It is well accepted that the complexity of functional systems may mitigate performance trade-offs. However, data supporting this theory is hard to find because it needs to be based on a functional system with different complexity levels in closely-related species. The Pomacentridae (damselfishes) provide an excellent opportunity to test the hypothesis because most of the species have two mouth-closing systems: the first using the adductor mandibulae, as in all teleost fishes, and a second one relying on the cerato-mandibular ligament (cmd), a synapomorphic trait of the family. Interestingly, some pomacentrids have secondarily lost the cmd ligament during evolution and therefore have a less complex mouth-closing system. Using dissection, kinematic analysis, and mathematical modeling, we demonstrated that the possession of two mouth-closing systems enabled grazing damselfishes to have a forceful and extremely fast bite. This combination challenges a major functional trade-off in fish jaw dynamics, as systems better suited for force transmission are usually less suited for speed transmission, and vice versa. The combination of grazing behavior, small and robust lower jaws (conferring high biting force), and an ultra-fast bite is unusual within actinopterygians. These attributes and their associated performance seem to be required conditions to colonize the ecological niche of farming, i.e., the maintenance of small filamentous algae crops serving as both food and storage.

Raw data:

The dataset contains four tables with the raw data of the study (excel file tables S1-S4).

I) The table S1 contains the mouth closing force and speed in various species of Pomacentridae. The force and velocity have been measured thanks to a dynamic biomechanical model. For more details about how the model works see: Van Wassenbergh, S., P. Aerts, D. Adriaens, and A. Herrel. 2005. A dynamic model of mouth closing movements in clariid catfishes: the role of enlarged jaw adductors. Journal of Theoretical Biology 234: 49-65. Doi: 10.1016/j.jtbi.2004.11.007.
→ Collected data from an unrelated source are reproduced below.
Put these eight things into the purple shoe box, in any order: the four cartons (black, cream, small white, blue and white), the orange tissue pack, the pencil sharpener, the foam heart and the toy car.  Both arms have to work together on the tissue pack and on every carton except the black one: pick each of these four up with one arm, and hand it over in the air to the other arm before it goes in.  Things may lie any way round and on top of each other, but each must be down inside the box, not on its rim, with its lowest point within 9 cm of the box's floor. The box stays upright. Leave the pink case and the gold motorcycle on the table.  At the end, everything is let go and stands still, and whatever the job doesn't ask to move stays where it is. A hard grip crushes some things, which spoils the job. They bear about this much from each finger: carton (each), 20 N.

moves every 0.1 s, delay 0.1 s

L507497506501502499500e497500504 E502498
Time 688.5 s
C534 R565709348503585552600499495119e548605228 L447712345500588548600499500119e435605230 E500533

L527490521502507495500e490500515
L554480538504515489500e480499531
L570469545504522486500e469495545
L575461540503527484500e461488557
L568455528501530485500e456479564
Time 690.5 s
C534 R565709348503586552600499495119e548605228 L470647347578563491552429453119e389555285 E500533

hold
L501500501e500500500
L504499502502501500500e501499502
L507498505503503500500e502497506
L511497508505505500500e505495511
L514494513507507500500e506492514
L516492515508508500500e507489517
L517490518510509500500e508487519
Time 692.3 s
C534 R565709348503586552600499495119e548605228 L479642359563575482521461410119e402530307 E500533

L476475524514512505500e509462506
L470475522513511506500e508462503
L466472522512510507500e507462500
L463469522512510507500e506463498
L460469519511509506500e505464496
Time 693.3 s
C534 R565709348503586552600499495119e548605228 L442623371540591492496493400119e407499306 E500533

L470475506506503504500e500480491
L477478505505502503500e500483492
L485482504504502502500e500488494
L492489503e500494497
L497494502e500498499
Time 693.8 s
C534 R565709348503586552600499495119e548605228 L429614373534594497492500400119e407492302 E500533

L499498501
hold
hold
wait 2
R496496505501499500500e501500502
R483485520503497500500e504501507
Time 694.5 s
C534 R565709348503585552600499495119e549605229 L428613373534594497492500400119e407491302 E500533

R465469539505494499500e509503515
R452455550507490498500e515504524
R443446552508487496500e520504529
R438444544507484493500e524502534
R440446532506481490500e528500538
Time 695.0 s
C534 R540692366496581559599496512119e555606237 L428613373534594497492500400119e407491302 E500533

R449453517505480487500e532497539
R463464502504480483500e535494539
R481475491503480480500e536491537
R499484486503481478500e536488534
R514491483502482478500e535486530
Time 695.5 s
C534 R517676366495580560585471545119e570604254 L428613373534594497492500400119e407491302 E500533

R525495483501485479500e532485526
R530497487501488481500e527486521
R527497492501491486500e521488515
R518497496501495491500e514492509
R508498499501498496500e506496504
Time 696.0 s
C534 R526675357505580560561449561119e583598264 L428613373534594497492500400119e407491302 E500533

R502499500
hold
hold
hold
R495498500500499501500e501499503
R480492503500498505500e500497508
Different groups were compared, the "Group 1" variable opposes the grazing to the non-grazing species, and the "Group 2" variable opposes the species with and without the cerato-mandibular ligament.

To calculate the mouth closing force and speed with the biomechanical model, sixteen variables were measured by dissection on the specimens. See the study abovecited for more details about each variable. 

II) The table S2 contains the mouth closing speed measured in vivo in various species of Pomacentridae thanks to a high-speed camera (500 to 1000 fps).

III) The table S3 contains the mouth closing speed and duration in various species of actinopterygians. These data were collected from the literature, the references are indicated below the table. For each species, the proportions of nekton and hard item preys in their diet habit are indicated. These latter data were collected from Fishbase.

IV) The table S4 contains the closing mechanical advantage (MA closing) in various species of actinopterygians. These data were collected from the literature, the references are indicated below the table. For each species, the proportions of nekton and hard item preys in their diet habit are indicated. These latter data were collected from Fishbase.

Supplemental tables:

Two supplemental tables are also provided (word file tables S5-S6) and give additional information to the table 1 and 2 published in the study in The American Naturalist.

The R-code to run all the analyses of the study (using the raw data in the tables S1-S4) is provided.

A .tree file corresponding to the phylogenetic tree of the 29 species of Pomacentridae investigated is also provided as necessary to run the phylogenetic-corrected analyses.